Cooktop Cove: This old-fashioned sugar cake is just the thing for those born in the '50s, '60s, '70s, and '80s
By Robin Donovan
The South is known for its lilting drawl, its hospitality, and its food. Every city, state and region of the South has its own delicious specialties.
This simple cake is one that can be found across the entire southern United States, probably brought by immigrants from Eastern Europe. As the name suggests, old-fashioned sugar cake is a simple sweet, vanilla-scented cake similar to a pound cake but usually baked in a cast-iron skillet.
A dusting of powdered sugar is the classic finishing touch for this easy dessert. If you want to dress it up a bit, try using a powdered sugar and milk glaze. Add a handful of chopped toasted pecans or shredded coconut to make it even more distinctive.
Old-fashioned sugar cake
8
10 minutes
40 to 45 minutes
50 to 55 minutes
1/2 cup vegetable shortening
1 cup milk
1 1/2 teaspoons vanilla extract
2 cups plus 2 tablespoons all-purpose flour
1 1/2 cups granulated sugar
4 teaspoons baking powder
1 teaspoon salt
4 large egg whites
1/2 cup powdered sugar
Heat the oven to 350 F, and grease and flour a 10-inch cast-iron skillet or baking dish.

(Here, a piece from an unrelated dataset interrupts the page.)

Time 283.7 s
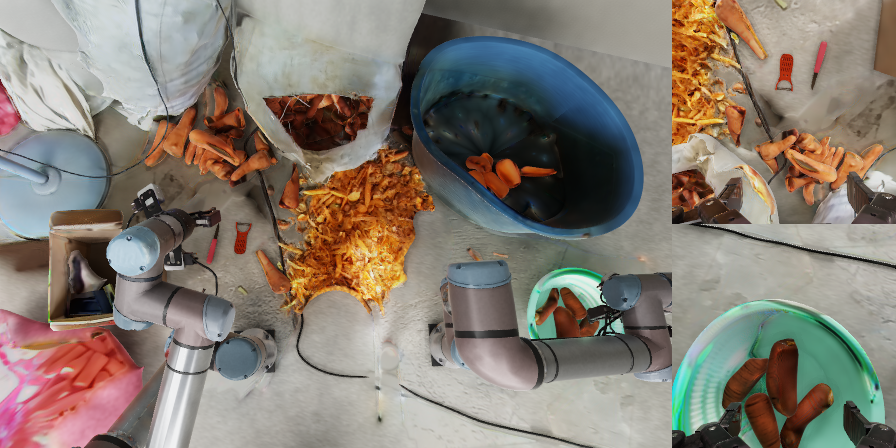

In a large mixing bowl, cream together the shortening and milk, beating it for about three minutes. Add the vanilla and mix it in.
In a medium bowl, whisk together the flour, sugar, baking powder and salt.
Add the dry ingredients, one-third at a time, mixing between additions, until smooth.
Add the egg whites and mix just to incorporate them.
Transfer the batter to the prepared skillet, and bake for 40 to 45 minutes, until a toothpick inserted in the center comes out clean.
Remove it from the oven, and let cool in the skillet on a wire rack for at least an hour before dusting with powdered sugar, slicing into wedges and serving.